The Shakespeare Conference: SHK 22.0140 Thursday, 7 July 2011
Date: July 7, 2011 9:07:01 AM EDT
Subject: New Entries in Lexicons of Early Modern English
Lexicons of Early Modern English (LEME) - http://leme.library.utoronto.ca/
Locating historical references and accessing manuscripts can be difficult with countless hours spent searching for a single text for the sparsest of contributions to your research.
Lexicons of Early Modern English is a growing historical database offering scholars unprecedented access to early books and manuscripts documenting the growth and development of the English language. With more than 580,000 word-entries from 175 monolingual, bilingual, and polyglot dictionaries, glossaries, and linguistic treatises, encyclopedic and other lexical works from the beginning of printing in England in 1702, as well as tools updated annually, LEME sets the standard for modern linguistic research on the English language.

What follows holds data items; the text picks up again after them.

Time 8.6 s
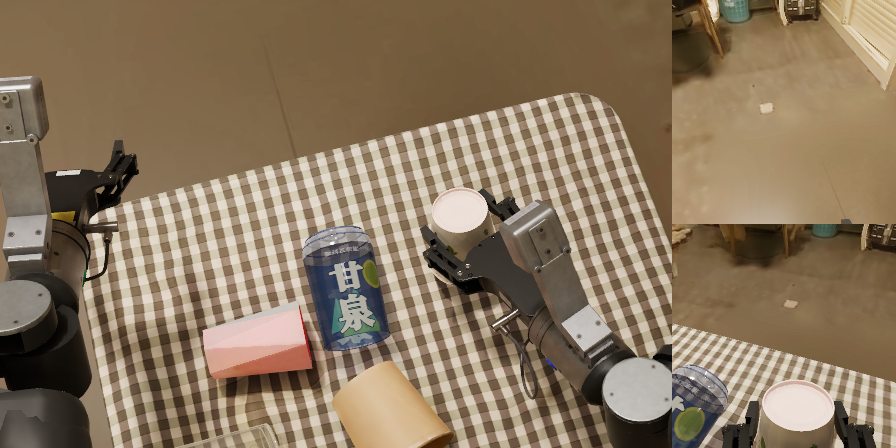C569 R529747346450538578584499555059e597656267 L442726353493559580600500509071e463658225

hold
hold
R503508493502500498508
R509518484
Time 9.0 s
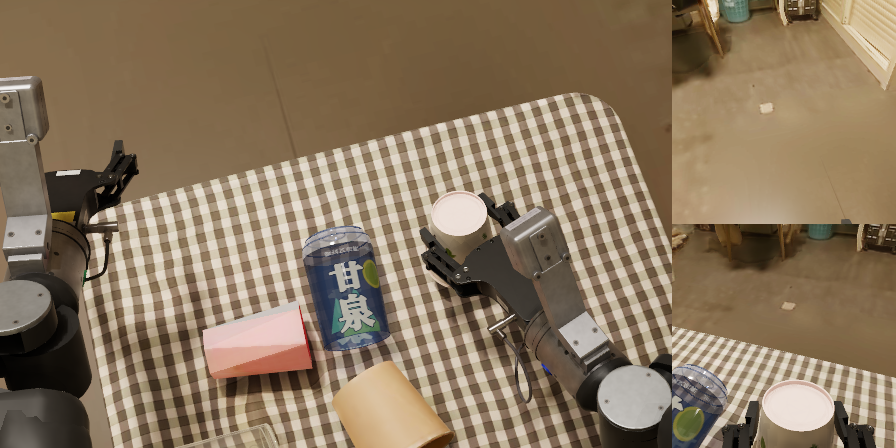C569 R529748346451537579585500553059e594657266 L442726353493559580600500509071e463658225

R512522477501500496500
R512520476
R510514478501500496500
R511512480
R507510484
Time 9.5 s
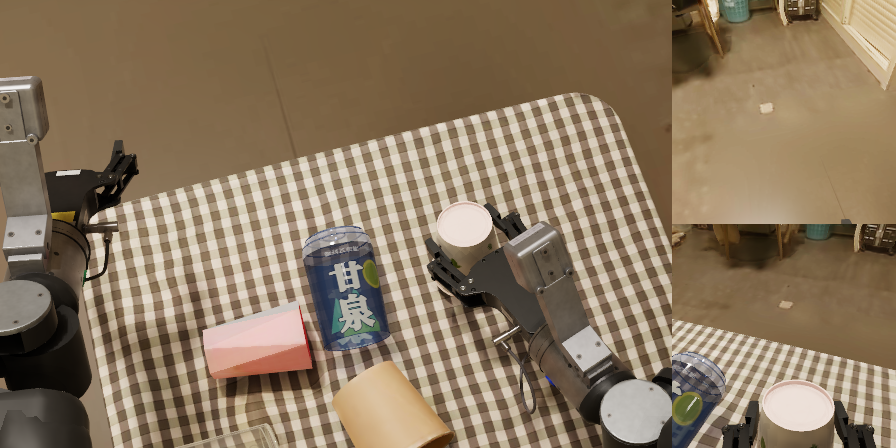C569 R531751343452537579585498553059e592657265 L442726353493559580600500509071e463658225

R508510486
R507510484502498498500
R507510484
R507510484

Use Modern Techniques to Research Early Modern English!
§ 175 Searchable lexicons
§ 121 Fully analyzed lexicons
§ 581 527 Total word entries
§ 361 178 Fully analyzed word entries
§ 60 891 Total English modern headwords
Recently added to LEME
John Ray's A Collection of English Words not Generally Used (London, 1674), a group of specialized glossaries with 2,128 word-entries. They explain dialectal words, southern and northern, words for fishes and birds, and terms of art in mining.
Coming soon to LEME
Peter Levins' Manipulus Vocabulorum (London, 1570), a dictionary of 8,940 English-Latin word-entries, organized by English rhyme-endings (with accentuation). This analyzed text owes much to Huloet (added in 2009) and replaces the simple transcription now in the LEME database.
John Rider's Bibliotheca Scholastica, an English-Latin dictionary first published by the University of Oxford in 1589.

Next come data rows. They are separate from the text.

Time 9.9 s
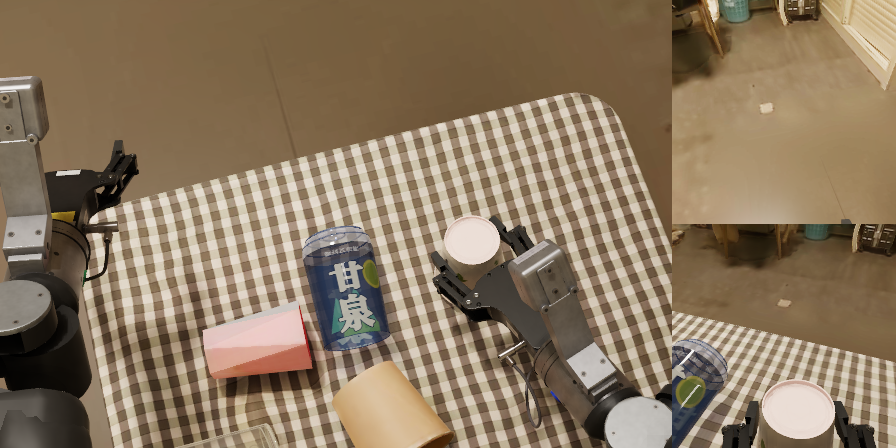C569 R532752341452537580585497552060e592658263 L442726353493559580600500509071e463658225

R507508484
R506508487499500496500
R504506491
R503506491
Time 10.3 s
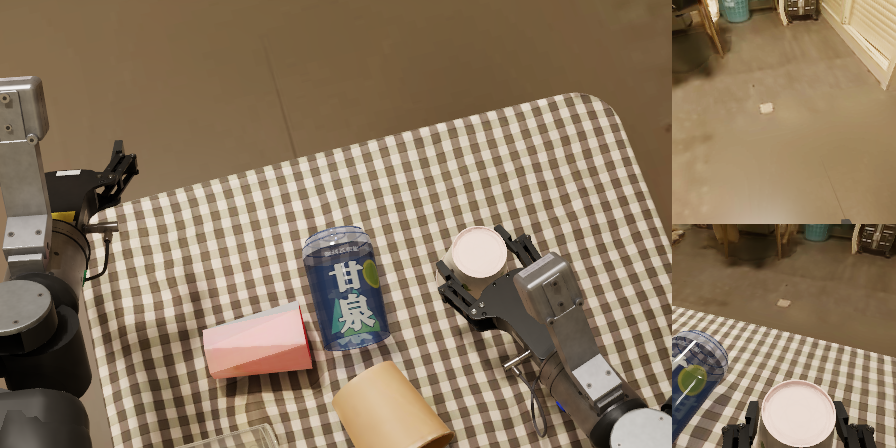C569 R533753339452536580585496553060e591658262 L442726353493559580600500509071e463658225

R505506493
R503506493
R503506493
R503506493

Catholicon Anglicum (ca. 1475), an English-Latin dictionary from Lord Monson's manuscript, reconstructed from a 19th-century Early English Text Society edition. The earliest such lexicon surviving in the language holding some 7,180 word-entries, distinguishes itself by the extensive use of Latin synonyms in explanations.
There are two versions of LEME, a public one and a licensed one. The public version of LEME allows anyone, anywhere, to do simple searches on the multilingual lexical database. The licensed version of LEME is designed as a full-featured scholarly resource for original research into the entire lexical content of Early Modern English.
LEME is designed as a full-featured scholarly resource that allows you to search the entire lexical content of Early Modern English. It provides exciting research opportunities for linguistic historians through the following powerful features:
§ Searchable word-entries (simple, wildcard, Boolean, and proximity)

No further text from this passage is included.